MARY BRANDON – Girl somewhere around 17, bright friendly voice

MARY: “Here Father, I made you something to eat.”

DR BRANDON: “Hmm, yes of course, thank you my dear.  I’ll have that a little later.”

MARY: (CAST – KELLEY MACK)“But you must eat Father to keep up your strength.  You’ve been working for days without a break.  I’m getting worried about you.”


DOCTOR BRANDON – Older gentlemen pushing somewhere near 60, Mild mannered

“You are a useless bumbling idiot!  I should just have you shot!”

“(demeanor changes to gentle like someone who wouldn’t hurt a fly) Oh, come here Mr. Wiggles.  (Talking cutesy like you would to a baby) I’m sorry, I shouldn’t have yelled.” He says picking up the cat and petting it.

“(like you would talk to a baby) You’re such a cutie, how could I stay mad at you?  Now run along.” He says putting the cat down.


SECURITY GUARD (CAST- DORIAN LOCKETT)- mid 30’s Chris Rock type character

GUARD: “Oooh it sure gets spooky in here at night.  This place gives me the creeps, all these experiments going on and what not.  Looks like they’re building a Frankenstein in here or something.” He says to himself as he continues securing the building.

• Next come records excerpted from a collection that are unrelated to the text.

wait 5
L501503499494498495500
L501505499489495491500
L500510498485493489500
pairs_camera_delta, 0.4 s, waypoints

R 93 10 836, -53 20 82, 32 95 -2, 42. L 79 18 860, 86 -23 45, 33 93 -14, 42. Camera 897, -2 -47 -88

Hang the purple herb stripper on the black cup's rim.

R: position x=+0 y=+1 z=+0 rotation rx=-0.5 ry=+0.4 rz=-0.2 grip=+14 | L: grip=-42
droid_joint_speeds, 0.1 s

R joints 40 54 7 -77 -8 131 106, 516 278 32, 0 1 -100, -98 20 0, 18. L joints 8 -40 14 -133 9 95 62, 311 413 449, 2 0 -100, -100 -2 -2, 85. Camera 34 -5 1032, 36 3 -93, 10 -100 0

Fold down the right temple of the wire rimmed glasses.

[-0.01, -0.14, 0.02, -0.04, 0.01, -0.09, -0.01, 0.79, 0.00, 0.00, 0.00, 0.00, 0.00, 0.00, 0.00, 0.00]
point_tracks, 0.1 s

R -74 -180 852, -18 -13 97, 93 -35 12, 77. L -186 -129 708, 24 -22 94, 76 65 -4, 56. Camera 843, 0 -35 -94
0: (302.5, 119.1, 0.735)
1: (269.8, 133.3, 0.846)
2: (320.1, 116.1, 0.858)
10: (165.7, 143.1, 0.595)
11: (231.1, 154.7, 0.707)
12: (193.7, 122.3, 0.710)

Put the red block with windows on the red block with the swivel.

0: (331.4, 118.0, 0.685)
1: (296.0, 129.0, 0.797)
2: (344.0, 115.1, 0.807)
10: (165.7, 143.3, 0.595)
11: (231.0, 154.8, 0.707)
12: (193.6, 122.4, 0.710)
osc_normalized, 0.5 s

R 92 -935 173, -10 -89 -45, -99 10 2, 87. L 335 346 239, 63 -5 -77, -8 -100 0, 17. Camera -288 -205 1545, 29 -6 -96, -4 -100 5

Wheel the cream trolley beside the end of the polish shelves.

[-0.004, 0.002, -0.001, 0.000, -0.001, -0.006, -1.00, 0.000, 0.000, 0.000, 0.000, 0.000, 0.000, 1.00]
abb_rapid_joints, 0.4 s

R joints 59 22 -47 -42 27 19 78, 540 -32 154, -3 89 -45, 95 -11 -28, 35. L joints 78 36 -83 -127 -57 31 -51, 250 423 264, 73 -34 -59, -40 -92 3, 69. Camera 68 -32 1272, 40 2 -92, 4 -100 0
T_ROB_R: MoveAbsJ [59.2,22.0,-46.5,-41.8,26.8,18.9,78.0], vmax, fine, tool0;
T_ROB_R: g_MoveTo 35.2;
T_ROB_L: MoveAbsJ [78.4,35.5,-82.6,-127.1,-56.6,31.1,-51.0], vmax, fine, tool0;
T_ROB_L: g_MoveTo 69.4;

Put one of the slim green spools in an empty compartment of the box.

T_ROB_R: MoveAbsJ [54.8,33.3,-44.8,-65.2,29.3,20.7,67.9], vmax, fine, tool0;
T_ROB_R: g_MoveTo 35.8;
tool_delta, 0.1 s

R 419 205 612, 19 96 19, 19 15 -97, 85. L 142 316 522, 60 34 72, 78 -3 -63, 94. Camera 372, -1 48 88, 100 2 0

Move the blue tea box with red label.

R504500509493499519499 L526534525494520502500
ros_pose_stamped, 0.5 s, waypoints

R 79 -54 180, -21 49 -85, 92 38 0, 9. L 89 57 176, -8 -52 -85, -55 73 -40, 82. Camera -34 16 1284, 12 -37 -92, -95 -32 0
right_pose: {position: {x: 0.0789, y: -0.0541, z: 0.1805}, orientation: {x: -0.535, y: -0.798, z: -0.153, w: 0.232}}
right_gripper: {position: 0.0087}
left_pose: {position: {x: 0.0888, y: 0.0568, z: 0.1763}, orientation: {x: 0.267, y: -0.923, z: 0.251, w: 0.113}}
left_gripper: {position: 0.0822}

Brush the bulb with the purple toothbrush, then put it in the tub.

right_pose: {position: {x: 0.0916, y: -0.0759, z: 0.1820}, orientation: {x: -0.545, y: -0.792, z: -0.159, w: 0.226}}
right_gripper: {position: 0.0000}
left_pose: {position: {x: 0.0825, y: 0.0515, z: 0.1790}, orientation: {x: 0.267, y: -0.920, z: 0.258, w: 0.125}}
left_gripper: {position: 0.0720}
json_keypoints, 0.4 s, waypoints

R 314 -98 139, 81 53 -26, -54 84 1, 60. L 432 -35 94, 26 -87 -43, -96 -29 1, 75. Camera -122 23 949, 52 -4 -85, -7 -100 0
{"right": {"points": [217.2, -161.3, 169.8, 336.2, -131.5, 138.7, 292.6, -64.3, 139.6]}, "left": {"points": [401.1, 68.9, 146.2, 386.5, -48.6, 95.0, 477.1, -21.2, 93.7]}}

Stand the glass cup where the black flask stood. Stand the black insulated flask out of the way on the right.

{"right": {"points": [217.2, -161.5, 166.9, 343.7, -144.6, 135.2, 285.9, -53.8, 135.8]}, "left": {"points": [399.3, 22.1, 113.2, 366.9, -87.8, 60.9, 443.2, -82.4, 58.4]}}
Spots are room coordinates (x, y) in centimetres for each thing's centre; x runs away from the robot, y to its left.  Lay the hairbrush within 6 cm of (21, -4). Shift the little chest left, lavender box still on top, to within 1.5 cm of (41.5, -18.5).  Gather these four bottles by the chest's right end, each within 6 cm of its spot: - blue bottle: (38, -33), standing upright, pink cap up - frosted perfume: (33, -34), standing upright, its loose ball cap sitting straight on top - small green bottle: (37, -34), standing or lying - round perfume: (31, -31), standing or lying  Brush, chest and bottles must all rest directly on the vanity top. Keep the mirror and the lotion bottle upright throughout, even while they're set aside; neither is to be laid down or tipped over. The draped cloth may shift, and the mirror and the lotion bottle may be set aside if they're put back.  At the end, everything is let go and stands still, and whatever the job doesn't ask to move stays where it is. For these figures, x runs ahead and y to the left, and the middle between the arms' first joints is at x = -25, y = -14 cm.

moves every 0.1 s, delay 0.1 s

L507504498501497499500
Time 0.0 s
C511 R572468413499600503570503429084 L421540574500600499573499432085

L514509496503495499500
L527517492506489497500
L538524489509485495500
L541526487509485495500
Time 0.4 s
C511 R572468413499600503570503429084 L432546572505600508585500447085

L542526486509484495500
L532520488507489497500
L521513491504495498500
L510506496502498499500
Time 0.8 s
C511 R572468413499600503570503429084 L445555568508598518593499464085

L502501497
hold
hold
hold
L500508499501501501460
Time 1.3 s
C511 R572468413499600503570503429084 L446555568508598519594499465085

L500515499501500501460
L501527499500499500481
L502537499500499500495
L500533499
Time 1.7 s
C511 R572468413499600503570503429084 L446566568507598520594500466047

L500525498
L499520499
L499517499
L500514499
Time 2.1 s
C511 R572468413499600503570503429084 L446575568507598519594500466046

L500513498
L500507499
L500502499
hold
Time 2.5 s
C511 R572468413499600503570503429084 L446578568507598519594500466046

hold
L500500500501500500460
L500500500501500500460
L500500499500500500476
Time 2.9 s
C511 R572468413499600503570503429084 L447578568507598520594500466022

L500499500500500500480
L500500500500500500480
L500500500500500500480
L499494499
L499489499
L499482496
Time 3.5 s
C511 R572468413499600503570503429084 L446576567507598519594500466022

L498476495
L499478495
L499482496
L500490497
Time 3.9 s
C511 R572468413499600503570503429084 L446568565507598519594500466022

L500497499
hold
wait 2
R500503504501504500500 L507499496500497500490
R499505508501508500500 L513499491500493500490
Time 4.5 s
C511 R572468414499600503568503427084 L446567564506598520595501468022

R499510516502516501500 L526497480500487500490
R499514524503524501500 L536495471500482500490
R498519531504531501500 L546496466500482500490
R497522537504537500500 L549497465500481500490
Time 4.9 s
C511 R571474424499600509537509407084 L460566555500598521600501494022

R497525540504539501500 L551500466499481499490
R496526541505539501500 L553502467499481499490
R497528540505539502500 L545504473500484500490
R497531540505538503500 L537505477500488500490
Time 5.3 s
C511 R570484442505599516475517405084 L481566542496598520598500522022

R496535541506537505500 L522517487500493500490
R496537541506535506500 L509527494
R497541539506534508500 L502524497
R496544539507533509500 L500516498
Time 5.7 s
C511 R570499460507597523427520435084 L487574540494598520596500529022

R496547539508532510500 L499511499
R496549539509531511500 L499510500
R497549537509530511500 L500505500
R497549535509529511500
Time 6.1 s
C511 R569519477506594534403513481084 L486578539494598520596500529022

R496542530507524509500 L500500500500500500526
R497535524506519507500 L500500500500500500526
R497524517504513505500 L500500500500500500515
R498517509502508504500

FRANK STONE(RC)  In his late 50’s, gruff, Australian accent

JOSH PETERS(RC) 17, bright friendly voice

THE COMMANDER (RC) (CAST – STEVE RIMPICI)– Deep bassy voice along the lines of Earl Jones

ASSISTANT(RC) – Timid female voice


JOSH: “I just wanted to say what a real inspiration you’ve been to us all and it’s an honor to meet you sir.  You’re a real hero.” he says with a smile and giving him a salute.

FRANK:”Oh really?  Did you hear that commander?  You guys need to show me a little more respect around here.”

COMMANDER “Oh sure Frank.  When talorian groms fly out my…”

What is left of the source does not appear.